Les forces armées birmanes continuent de commettre des arrestations arbitraires, des tortures et des assassinats en toute impunité. Depuis le coup d’État, près de 3 000 personnes ont été tuées, 1,5 million ont été déplacées à l’intérieur du pays, plus de 13 000 sont toujours détenues dans des conditions inhumaines, et on sait qu’au moins 4 personnes ont été exécutées publiquement et plus de 100 ont été condamnées à mort. On estime à plus de 36 000 le nombre de ressortissants birmans qui ont été contraints de fuir vers les pays voisins. Selon l’ONU, il y aurait actuellement 34 500 Birmans en Inde et 1 600 en Thaïlande. Les affrontements dans le nord de l’État de Rakhine ont contraint des centaines de milliers de personnes à fuir vers le Bangladesh en quelques semaines seulement. En outre, 7,8 millions d’enfants sont privés d’éducation.
L’offensive des militaires contre toute personne qu’ils considèrent comme une opposition a semé la peur dans tout le pays et a conduit à de graves violations des droits humains, notamment des attaques aériennes et terrestres contre des civils. Bien que de nombreux gouvernements aient répondu aux appels à l’action, leur réponse n’est pas encore suffisante pour mettre fin aux graves violations des droits humains commises par l’armée.
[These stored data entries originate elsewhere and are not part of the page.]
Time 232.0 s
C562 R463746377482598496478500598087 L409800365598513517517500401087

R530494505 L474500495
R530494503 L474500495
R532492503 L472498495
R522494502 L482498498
Les ONG actives dans la région jouent un rôle crucial dans la situation actuelle en Birmanie. Malgré les difficultés d’accès, les agences humanitaires de l’ONU et leurs partenaires ont augmenté l’aide dans les zones de conflit du sud-est et du nord-ouest du pays, afin d’aider les personnes déplacées et les communautés d’accueil. Les ONG facilitent également l’aide au retour des migrants en situation irrégulière et d’autres migrants, tels que les demandeurs d’asile déboutés, les migrants victimes de traite et les ressortissants qualifiés.
Les Nations unies et leurs partenaires fournissent actuellement une aide humanitaire à trois millions de personnes en Birmanie. Cependant, la crise a mis au défi les principaux organismes internationaux et a profondément modifié les perceptions de la pratique de la politique.